Steps 11-14: Evaluate Clustering Quality with Internal Metrics

Each of these metrics provides insight into clustering quality:

  1. Inertia (Within-cluster sum of squares): Lower values mean tighter clusters.
  2. Silhouette Score: Measures how similar each question is to its cluster versus other clusters (higher is better).
  3. Calinski-Harabasz Index: Measures between-cluster dispersion (higher is better).
  4. Davies-Bouldin Index: Measures similarity between clusters (lower is better).

Step 15: t-SNE Visualization (Optional)

This provides another dimensionality reduction method that better captures non-linear relationships, offering improved cluster separation visualization over PCA.

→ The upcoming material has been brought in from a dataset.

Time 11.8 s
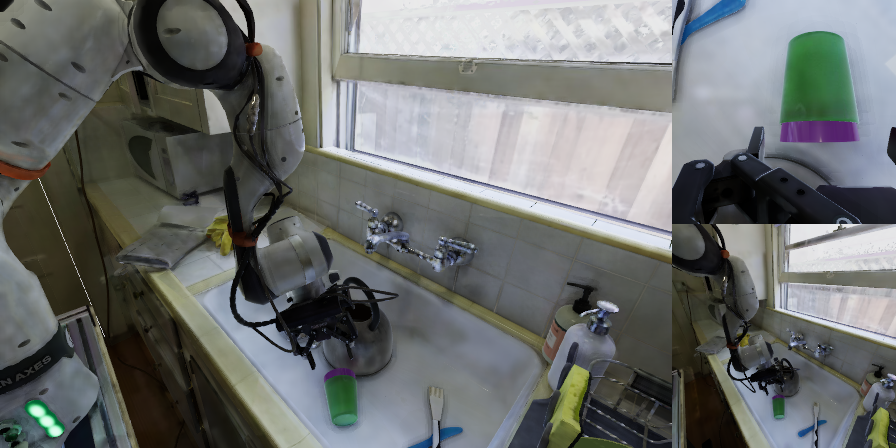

t-SNE stands for t-distributed Stochastic Neighbor Embedding.

Explanation of t-SNE and Its Purpose

  • t-distributed: Refers to the statistical distribution applied in the algorithm, which helps it handle large datasets by making distant points less likely to attract each other.
  • Stochastic: Implies that the method is based on randomness and probabilistic calculations. This randomness helps to focus on preserving local relationships (clusters) rather than global structure.
  • Neighbor Embedding: Refers to the algorithm's goal to preserve local structure by mapping nearby points in high-dimensional space to nearby points in lower-dimensional space.

Purpose of t-SNE in This Project

  • Dimensionality Reduction: t-SNE is used to reduce high-dimensional data (such as BERT embeddings) to 2D or 3D, enabling visualization.
  • Capturing Non-linear Relationships: Unlike linear methods like PCA, t-SNE captures non-linear relationships in the data, often providing clearer separations between clusters in a visual plot.
  • Local Structure Preservation: t-SNE focuses on maintaining the relative distances between neighboring points, making it effective for visualizing clusters where local groupings are meaningful.

In this project, t-SNE helps visualize clusters of question embeddings by showing how different groups (based on semantic similarity) are separated in the reduced 2D space.